Notes on Creativity and cross-modal thinking

The word “creative” probably needs a re-brand.
As a co-host of Portishead Life Drawing, a regular musician and huge supporter of our brilliant arts and music community in Bristol and N.Sommerset, I often get popped into the “creative” bucket, which is a nice bucket.

But in my 20+ years making documentaries focussed on people and cultures, I’ve met 100’s of people who’ve inspired my passion for continued learning with their version of “creativity”. Talk to me endlessly about how you created pink gas plasma, crocheted a 5’ tall statue, or created a massive DnD world complete with lore, maps and weather, or your passion for your own unique garam masala: I'm here for it.
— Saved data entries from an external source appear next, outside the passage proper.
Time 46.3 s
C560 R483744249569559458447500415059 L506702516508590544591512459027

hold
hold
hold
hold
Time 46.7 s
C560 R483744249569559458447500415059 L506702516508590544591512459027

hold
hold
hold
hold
“Creativity” can be about cross-modal approaches to creating something new. Off the top of my head perhaps applying ideas of quantum wave function to … dance? Oi Josia at Joondance… how would you interpret “all positions” then collapse into one position depending on where we the observer, are looking?

I remember going to several amazing lectures at the ICA in London (a wonderful venue I played in 2015 with Ilå"). We regularly went to free discussions there that would combine people from different fields in a beautiful panel discussion. After attending quite a few of these you soon realise that creativity is almost separate from the craft: any mode can be plugged in to creative thinking with wildly different and unique outputs.
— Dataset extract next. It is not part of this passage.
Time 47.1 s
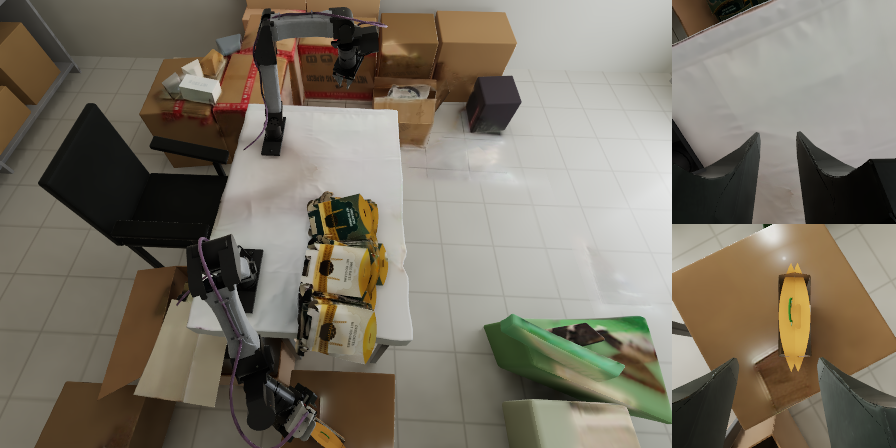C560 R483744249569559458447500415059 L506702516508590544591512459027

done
My “creativity” can sometimes be a synethstesic approach to music and storytelling.
I’m using Synestesia as an example of cross-modal thinking only, not of the actual condition: that can actually be disruptive to people. It is a joy to discuss visual approaches to composition with musicians who understand the colour of sounds. And this is exactly how I write most of my music: I know what blue sounds like, and what a white line against blue feels like and I often visualise a song in terms of colours, smells, horizon, ground, and width (claustrophobic spaces against wide open spaces). Obviously we all grow up with different associations, but it’s these differing interpretations of our own that create our unique fingerprint. Too much automated or purchased plug ins, brushes, sample packs, GenAI are at direct odds with that deep human expression that is the result of each persons’ experience.

I witnessed Robin Fox’s RGB at the Barbican in 2015, before then I had never considered that a light show could have so much comedy in it. Music, sound design, lighting, comedy…


I’m so lucky to have interviewed, worked with and edited documentaries s of many folk who’ve blown my mind with their craft and creative thinking:

Eli, An electrical automotive engineer who became one of the first to work out how to recycle early e-batteries and repair EV’s.
Staff at NappiCycle who are one of the first people to recycle nappies into new products such as construction materials: in fact the tarmac at the recycling center is recycled nappies!
Sound engineers who often used sanitary products to tune problematic drum kits.
Lighting designers who use everything at their disposal to create beautiful controlled lighting on my sets: sketch paper, over paper, Ikea tents…

Let’s celebrate creativity in whatever unique form it emerges. Let’s pop our brains in the telepod together, and see what emerges at the other end.